How different is it from the Public Health Engineering Department’s handpump based defluoridation units?
PHED’s interventions so far have not been able to achieve the desired level of success perhaps because their programme design does not have much scope for community involvement or for proper operation and maintenance of the installed units which results in their becoming dysfunctional after some time. Since the PHED is primarily a works department, it does not have a cadre of extension workers to work with the communities. In this context, if community driven initiatives for fluoride mitigation are taken up involving the local CBOs, then chances of success increases many fold.
How does PSI train the villagers to operate and manage the community based safe drinking water systems?
PSI involves the communities from the planning stage (pre-implementation) phase itself after collecting the baseline village data and water quality data. Through various means of community mobilisation the collected information is shared with the people. A logical reason behind the existing water quality problems and demonstration of simple water quality tests helps in demystifying certain complex issues to them in a simple manner. Once they clearly understand the problem, they come up with the possible solutions themselves.

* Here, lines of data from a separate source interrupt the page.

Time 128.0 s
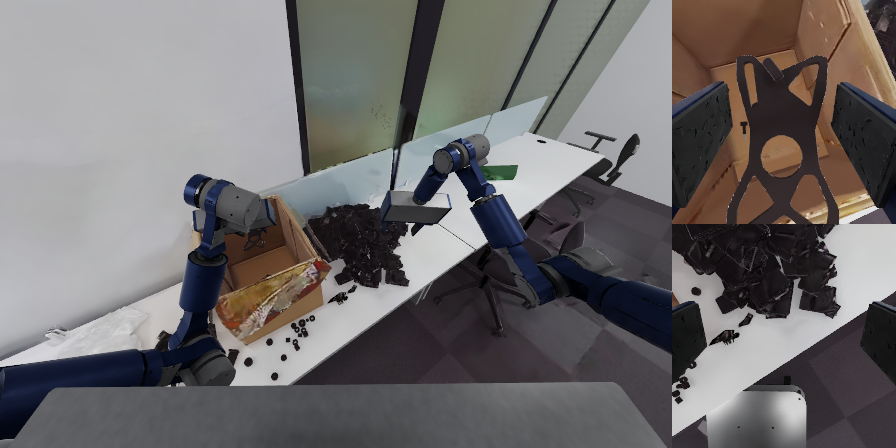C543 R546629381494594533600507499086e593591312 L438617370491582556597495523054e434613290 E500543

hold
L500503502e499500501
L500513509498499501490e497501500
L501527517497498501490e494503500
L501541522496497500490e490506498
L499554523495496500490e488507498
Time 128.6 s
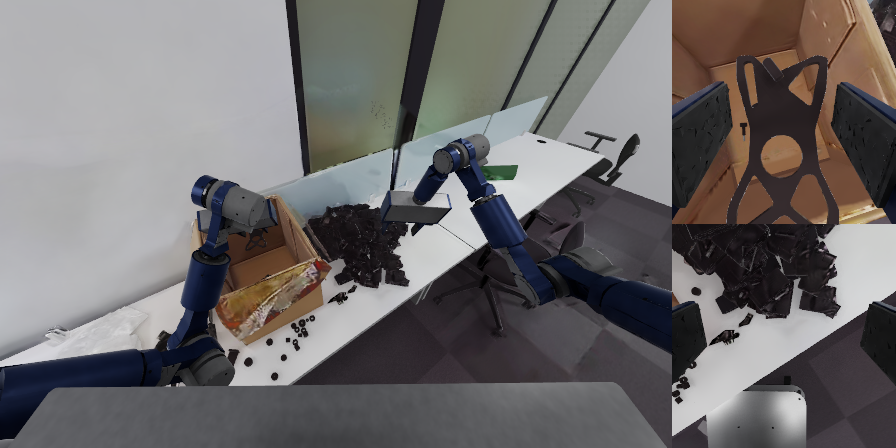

Based on the feasibility of the suggested solutions and the most agreeable solution to the majority, a plan to implement the solution is prepared. This is also done by the communities under our guidance and finally it is prepared in the form of a consent document on a stamp paper duly signed by the villagers.
A Water User Committee (WUC) is also formed which has both male and female volunteers to take up responsibilities to operate and maintain the water supply system they have thought of for their village. Rules, responsibilities and per household monthly contribution to operate and manage the water supply system are decided by the WUC members in consultation with the rest of the villagers. A final O&M plan is prepared by them on stamp paper which is signed by all the members of the WUC. A bank account is opened which has two signatories from the newly formed WUC.

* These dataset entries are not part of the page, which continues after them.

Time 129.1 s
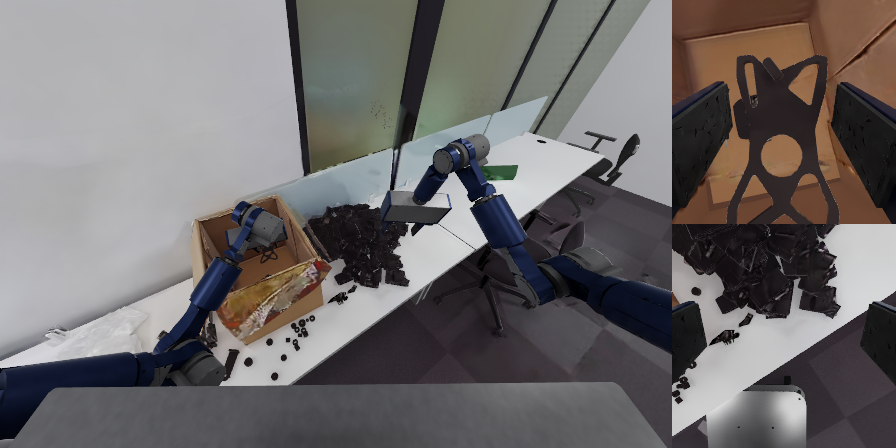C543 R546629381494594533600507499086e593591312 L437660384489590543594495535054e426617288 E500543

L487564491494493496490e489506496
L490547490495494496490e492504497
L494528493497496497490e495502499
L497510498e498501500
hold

Thereafter, the proposed water supply system is implemented in which the village community also contributes through shramdan. In this way the people develop a sense of ownership and feel responsible for the water supply system. After the structure has been set up, the WUC members are supervised in cleaning the tanks, operating the motor pump, checking the pipes for any leakages and replacing the worn off tap washer. They are also trained in carrying out bleaching of the source well.
The monthly collected contribution deposited by them in their bank account helps them to bear the expenses for operation and maintenance. They are also trained in depositing and withdrawing money from the bank and maintain the bank pass book.
Do they have a community based water quality monitoring and management system in place in these villages?
Once they are able to carry out the above mentioned tasks to begin with, they are provided with a set of stationery items and a small water testing kit having some basic parameters for assessing water quality (pH, fluoride, fecal coliform). They are trained in conducting these tests and in recording the values, minutes of the monthly meetings and monthly contribution details in the register.
What are your plans for scaling up? Can PSI’s approach be replicated elsewhere and under what conditions?
We are currently extending our work in four new villages of Dhar with financial support of Frank Water, UK. There is an urgent need to rapidly promote safe sources of drinking water in fluorosis affected regions. Our approach can certainly be replicated in other areas provided we get some support (through convergence) from the government department and a good local partner organisation to monitor the work for a certain period of time till the communities get used to maintaining the systems set in their villages.